Du bist hier

elektronische Lohnsteuerkarte (ELStAM)

Jeder Mensch, der in Deutschland in einem Angestelltenverhältnis arbeitet, benötigt eine Lohnsteuerkarte. Wir erklären Dir was eine Steuerkarte beinhaltet, wie man sie nutzt und was Du beachten musst. Das beste dabei ist: inzwischen ist die Lohnsteuerkarte elektronisch und damit sehr einfach zu handhaben.

Was ist eine Lohnsteuerkarte?

Eine Lohnsteuerkarte ist eine Urkunde, die Dir von der jeweiligen Gemeinde, in der Du lebst, ausgestellt wird. Die Steuerkarte enthält alle Informationen, die zur Berechnung Deiner elektronische Lohnsteuerbescheinigung als Arbeitnehmer relevant sind.

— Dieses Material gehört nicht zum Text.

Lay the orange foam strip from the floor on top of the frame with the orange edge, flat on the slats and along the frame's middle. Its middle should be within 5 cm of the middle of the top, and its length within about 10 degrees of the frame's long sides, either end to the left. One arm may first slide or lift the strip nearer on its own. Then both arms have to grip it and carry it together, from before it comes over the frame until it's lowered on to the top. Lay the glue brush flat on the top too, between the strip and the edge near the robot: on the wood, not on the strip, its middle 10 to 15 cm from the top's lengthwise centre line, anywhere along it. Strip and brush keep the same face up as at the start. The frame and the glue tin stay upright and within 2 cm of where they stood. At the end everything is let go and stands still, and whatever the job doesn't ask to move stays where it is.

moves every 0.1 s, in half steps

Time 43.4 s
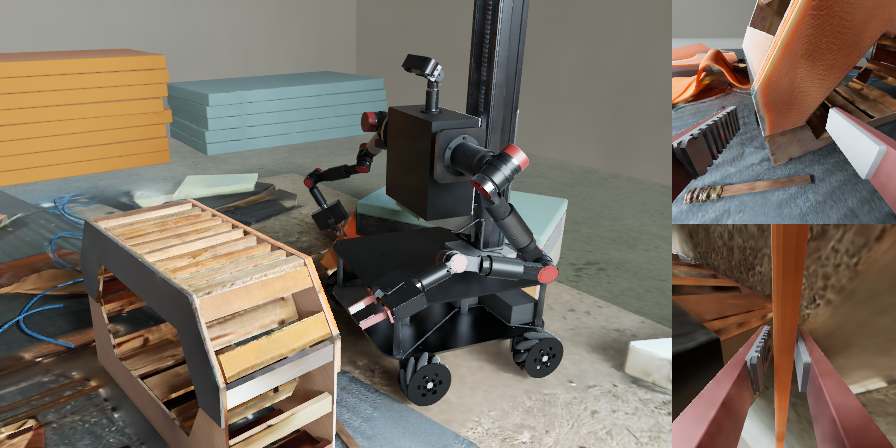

Die Lohnsteuerkarte gibt es seit 2013 nur noch als elektronische Lohnsteuerkarte und nicht mehr auf Papier.

Wofür steht die Abkürzung ELStAM?

ELStAM steht für Elektronische LohnSteuerAbzugsMerkmale. ELStAM ist somit einfach nur die Abkürzung für eine elektronische Lohnsteuerkarte, anstatt einer papierhaften. Die auf der ELStAM vermerkten Steuerabzugsmerkmale sind die gleichen Angaben, die bislang auf der Vorderseite der Lohnsteuerkarte standen (Steuerklasse, Faktor, Kirchensteuermerkmal, Kirchensteuermerkmal des Ehegatten / Lebenspartners, Zahl der Kinderfreibeträge, Frei- und Hinzurechnungsbetrag).

Wieso wurde die papierhafte Lohnsteuerkarte abgeschafft?

Die Lohnsteuerkarte ist ein unverzichtbares Mittel, um dem Arbeitgeber die für den Deinen Lohnsteuerabzug erforderlichen personenbezogenen Daten mitzuteilen. Mit der Produktion, Versendung und Verwaltung der Lohnsteuerkarten war immer ein hoher Aufwand verbunden. Durch den technischen Fortschritt lässt sich die Bereitstellung der notwendigen Informationen besser organisieren. Mit der Umstellung auf ein elektronisches Verfahren ist das Lohnsteuerabzugsverfahren schneller, sicherer und effizienter geworden.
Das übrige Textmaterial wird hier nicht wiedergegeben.